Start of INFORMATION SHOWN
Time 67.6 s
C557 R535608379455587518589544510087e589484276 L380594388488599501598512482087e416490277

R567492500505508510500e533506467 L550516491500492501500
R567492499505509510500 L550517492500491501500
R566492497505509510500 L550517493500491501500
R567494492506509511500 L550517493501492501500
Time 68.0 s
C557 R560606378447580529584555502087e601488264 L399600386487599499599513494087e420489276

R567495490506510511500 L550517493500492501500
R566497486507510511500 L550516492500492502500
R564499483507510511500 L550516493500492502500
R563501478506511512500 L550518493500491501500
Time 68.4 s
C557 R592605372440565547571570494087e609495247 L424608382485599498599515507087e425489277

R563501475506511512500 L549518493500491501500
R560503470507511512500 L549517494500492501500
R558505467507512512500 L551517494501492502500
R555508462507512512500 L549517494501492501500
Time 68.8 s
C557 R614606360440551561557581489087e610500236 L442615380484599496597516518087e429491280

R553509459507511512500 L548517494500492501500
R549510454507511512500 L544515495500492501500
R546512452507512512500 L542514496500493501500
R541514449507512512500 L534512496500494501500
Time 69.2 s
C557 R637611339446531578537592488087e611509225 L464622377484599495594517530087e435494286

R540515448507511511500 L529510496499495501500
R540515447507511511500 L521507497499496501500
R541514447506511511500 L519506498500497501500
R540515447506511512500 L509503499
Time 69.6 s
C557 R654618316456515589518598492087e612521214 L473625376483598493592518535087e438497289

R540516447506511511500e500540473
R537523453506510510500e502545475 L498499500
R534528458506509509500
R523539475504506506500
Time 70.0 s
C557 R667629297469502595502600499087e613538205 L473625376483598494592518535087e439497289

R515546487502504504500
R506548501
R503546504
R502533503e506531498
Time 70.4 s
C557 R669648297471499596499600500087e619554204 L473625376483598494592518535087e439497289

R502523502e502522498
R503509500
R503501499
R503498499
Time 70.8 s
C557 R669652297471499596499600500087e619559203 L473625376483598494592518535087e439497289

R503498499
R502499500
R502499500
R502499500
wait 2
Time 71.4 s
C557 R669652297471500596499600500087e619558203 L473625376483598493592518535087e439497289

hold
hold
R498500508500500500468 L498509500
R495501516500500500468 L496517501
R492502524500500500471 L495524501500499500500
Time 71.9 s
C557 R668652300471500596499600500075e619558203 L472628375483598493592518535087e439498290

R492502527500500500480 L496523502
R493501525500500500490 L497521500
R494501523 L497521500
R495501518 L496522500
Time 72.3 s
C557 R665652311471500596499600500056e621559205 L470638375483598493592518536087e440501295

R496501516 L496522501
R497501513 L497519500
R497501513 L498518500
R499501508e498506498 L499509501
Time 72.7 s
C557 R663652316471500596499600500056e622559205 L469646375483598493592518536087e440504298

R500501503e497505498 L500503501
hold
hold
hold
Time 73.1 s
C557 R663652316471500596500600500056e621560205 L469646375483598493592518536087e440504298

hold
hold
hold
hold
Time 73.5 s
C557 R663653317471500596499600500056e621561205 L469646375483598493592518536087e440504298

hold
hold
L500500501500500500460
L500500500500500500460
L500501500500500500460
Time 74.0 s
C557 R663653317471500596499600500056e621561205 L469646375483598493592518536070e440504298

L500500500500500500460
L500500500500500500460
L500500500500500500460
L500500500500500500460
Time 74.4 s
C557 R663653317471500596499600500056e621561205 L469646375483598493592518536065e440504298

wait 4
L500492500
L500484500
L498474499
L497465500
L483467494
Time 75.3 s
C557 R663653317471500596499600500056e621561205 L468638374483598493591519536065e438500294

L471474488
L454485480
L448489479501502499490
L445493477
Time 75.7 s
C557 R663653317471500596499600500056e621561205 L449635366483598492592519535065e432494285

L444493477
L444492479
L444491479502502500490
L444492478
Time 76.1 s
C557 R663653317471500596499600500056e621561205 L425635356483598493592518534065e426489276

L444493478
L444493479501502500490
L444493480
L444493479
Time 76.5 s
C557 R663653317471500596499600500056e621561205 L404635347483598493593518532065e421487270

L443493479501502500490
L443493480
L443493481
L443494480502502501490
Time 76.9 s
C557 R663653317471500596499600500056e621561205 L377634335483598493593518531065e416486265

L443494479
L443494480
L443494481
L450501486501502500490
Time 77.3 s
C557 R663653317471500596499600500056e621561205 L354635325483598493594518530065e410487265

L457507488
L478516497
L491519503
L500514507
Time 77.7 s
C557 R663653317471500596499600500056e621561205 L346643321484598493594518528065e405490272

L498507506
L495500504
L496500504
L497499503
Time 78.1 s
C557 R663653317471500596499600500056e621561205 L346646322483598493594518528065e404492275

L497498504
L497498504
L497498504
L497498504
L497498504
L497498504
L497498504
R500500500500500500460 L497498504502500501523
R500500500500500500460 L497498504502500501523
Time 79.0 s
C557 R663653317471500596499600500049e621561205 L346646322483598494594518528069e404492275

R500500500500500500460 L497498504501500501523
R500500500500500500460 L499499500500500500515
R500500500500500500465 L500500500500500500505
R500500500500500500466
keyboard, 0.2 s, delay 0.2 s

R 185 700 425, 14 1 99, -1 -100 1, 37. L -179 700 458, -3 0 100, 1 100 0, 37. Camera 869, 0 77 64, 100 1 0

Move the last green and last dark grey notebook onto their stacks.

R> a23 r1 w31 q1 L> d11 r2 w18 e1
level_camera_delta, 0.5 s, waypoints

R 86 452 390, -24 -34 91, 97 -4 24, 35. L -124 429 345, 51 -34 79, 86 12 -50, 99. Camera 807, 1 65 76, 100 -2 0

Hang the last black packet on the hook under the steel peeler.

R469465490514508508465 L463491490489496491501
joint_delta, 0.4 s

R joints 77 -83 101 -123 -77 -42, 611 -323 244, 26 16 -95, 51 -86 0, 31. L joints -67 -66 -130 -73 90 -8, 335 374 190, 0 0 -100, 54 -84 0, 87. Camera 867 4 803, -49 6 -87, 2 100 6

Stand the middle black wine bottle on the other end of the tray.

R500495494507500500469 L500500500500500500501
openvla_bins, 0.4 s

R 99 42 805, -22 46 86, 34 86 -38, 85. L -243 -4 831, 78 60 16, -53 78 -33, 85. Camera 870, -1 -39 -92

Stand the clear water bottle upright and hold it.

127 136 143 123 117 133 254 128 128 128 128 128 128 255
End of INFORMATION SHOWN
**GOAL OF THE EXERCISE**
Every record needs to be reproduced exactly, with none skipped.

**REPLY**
Time 67.6 s
C557 R535608379455587518589544510087e589484276 L380594388488599501598512482087e416490277

R567492500505508510500e533506467 L550516491500492501500
R567492499505509510500 L550517492500491501500
R566492497505509510500 L550517493500491501500
R567494492506509511500 L550517493501492501500
Time 68.0 s
C557 R560606378447580529584555502087e601488264 L399600386487599499599513494087e420489276

R567495490506510511500 L550517493500492501500
R566497486507510511500 L550516492500492502500
R564499483507510511500 L550516493500492502500
R563501478506511512500 L550518493500491501500
Time 68.4 s
C557 R592605372440565547571570494087e609495247 L424608382485599498599515507087e425489277

R563501475506511512500 L549518493500491501500
R560503470507511512500 L549517494500492501500
R558505467507512512500 L551517494501492502500
R555508462507512512500 L549517494501492501500
Time 68.8 s
C557 R614606360440551561557581489087e610500236 L442615380484599496597516518087e429491280

R553509459507511512500 L548517494500492501500
R549510454507511512500 L544515495500492501500
R546512452507512512500 L542514496500493501500
R541514449507512512500 L534512496500494501500
Time 69.2 s
C557 R637611339446531578537592488087e611509225 L464622377484599495594517530087e435494286

R540515448507511511500 L529510496499495501500
R540515447507511511500 L521507497499496501500
R541514447506511511500 L519506498500497501500
R540515447506511512500 L509503499
Time 69.6 s
C557 R654618316456515589518598492087e612521214 L473625376483598493592518535087e438497289

R540516447506511511500e500540473
R537523453506510510500e502545475 L498499500
R534528458506509509500
R523539475504506506500
Time 70.0 s
C557 R667629297469502595502600499087e613538205 L473625376483598494592518535087e439497289

R515546487502504504500
R506548501
R503546504
R502533503e506531498
Time 70.4 s
C557 R669648297471499596499600500087e619554204 L473625376483598494592518535087e439497289

R502523502e502522498
R503509500
R503501499
R503498499
Time 70.8 s
C557 R669652297471499596499600500087e619559203 L473625376483598494592518535087e439497289

R503498499
R502499500
R502499500
R502499500
wait 2
Time 71.4 s
C557 R669652297471500596499600500087e619558203 L473625376483598493592518535087e439497289

hold
hold
R498500508500500500468 L498509500
R495501516500500500468 L496517501
R492502524500500500471 L495524501500499500500
Time 71.9 s
C557 R668652300471500596499600500075e619558203 L472628375483598493592518535087e439498290

R492502527500500500480 L496523502
R493501525500500500490 L497521500
R494501523 L497521500
R495501518 L496522500
Time 72.3 s
C557 R665652311471500596499600500056e621559205 L470638375483598493592518536087e440501295

R496501516 L496522501
R497501513 L497519500
R497501513 L498518500
R499501508e498506498 L499509501
Time 72.7 s
C557 R663652316471500596499600500056e622559205 L469646375483598493592518536087e440504298

R500501503e497505498 L500503501
hold
hold
hold
Time 73.1 s
C557 R663652316471500596500600500056e621560205 L469646375483598493592518536087e440504298

hold
hold
hold
hold
Time 73.5 s
C557 R663653317471500596499600500056e621561205 L469646375483598493592518536087e440504298

hold
hold
L500500501500500500460
L500500500500500500460
L500501500500500500460
Time 74.0 s
C557 R663653317471500596499600500056e621561205 L469646375483598493592518536070e440504298

L500500500500500500460
L500500500500500500460
L500500500500500500460
L500500500500500500460
Time 74.4 s
C557 R663653317471500596499600500056e621561205 L469646375483598493592518536065e440504298

wait 4
L500492500
L500484500
L498474499
L497465500
L483467494
Time 75.3 s
C557 R663653317471500596499600500056e621561205 L468638374483598493591519536065e438500294

L471474488
L454485480
L448489479501502499490
L445493477
Time 75.7 s
C557 R663653317471500596499600500056e621561205 L449635366483598492592519535065e432494285

L444493477
L444492479
L444491479502502500490
L444492478
Time 76.1 s
C557 R663653317471500596499600500056e621561205 L425635356483598493592518534065e426489276

L444493478
L444493479501502500490
L444493480
L444493479
Time 76.5 s
C557 R663653317471500596499600500056e621561205 L404635347483598493593518532065e421487270

L443493479501502500490
L443493480
L443493481
L443494480502502501490
Time 76.9 s
C557 R663653317471500596499600500056e621561205 L377634335483598493593518531065e416486265

L443494479
L443494480
L443494481
L450501486501502500490
Time 77.3 s
C557 R663653317471500596499600500056e621561205 L354635325483598493594518530065e410487265

L457507488
L478516497
L491519503
L500514507
Time 77.7 s
C557 R663653317471500596499600500056e621561205 L346643321484598493594518528065e405490272

L498507506
L495500504
L496500504
L497499503
Time 78.1 s
C557 R663653317471500596499600500056e621561205 L346646322483598493594518528065e404492275

L497498504
L497498504
L497498504
L497498504
L497498504
L497498504
L497498504
R500500500500500500460 L497498504502500501523
R500500500500500500460 L497498504502500501523
Time 79.0 s
C557 R663653317471500596499600500049e621561205 L346646322483598494594518528069e404492275

R500500500500500500460 L497498504501500501523
R500500500500500500460 L499499500500500500515
R500500500500500500465 L500500500500500500505
R500500500500500500466
keyboard, 0.2 s, delay 0.2 s

R 185 700 425, 14 1 99, -1 -100 1, 37. L -179 700 458, -3 0 100, 1 100 0, 37. Camera 869, 0 77 64, 100 1 0

Move the last green and last dark grey notebook onto their stacks.

R> a23 r1 w31 q1 L> d11 r2 w18 e1
level_camera_delta, 0.5 s, waypoints

R 86 452 390, -24 -34 91, 97 -4 24, 35. L -124 429 345, 51 -34 79, 86 12 -50, 99. Camera 807, 1 65 76, 100 -2 0

Hang the last black packet on the hook under the steel peeler.

R469465490514508508465 L463491490489496491501
joint_delta, 0.4 s

R joints 77 -83 101 -123 -77 -42, 611 -323 244, 26 16 -95, 51 -86 0, 31. L joints -67 -66 -130 -73 90 -8, 335 374 190, 0 0 -100, 54 -84 0, 87. Camera 867 4 803, -49 6 -87, 2 100 6

Stand the middle black wine bottle on the other end of the tray.

R500495494507500500469 L500500500500500500501
openvla_bins, 0.4 s

R 99 42 805, -22 46 86, 34 86 -38, 85. L -243 -4 831, 78 60 16, -53 78 -33, 85. Camera 870, -1 -39 -92

Stand the clear water bottle upright and hold it.

127 136 143 123 117 133 254 128 128 128 128 128 128 255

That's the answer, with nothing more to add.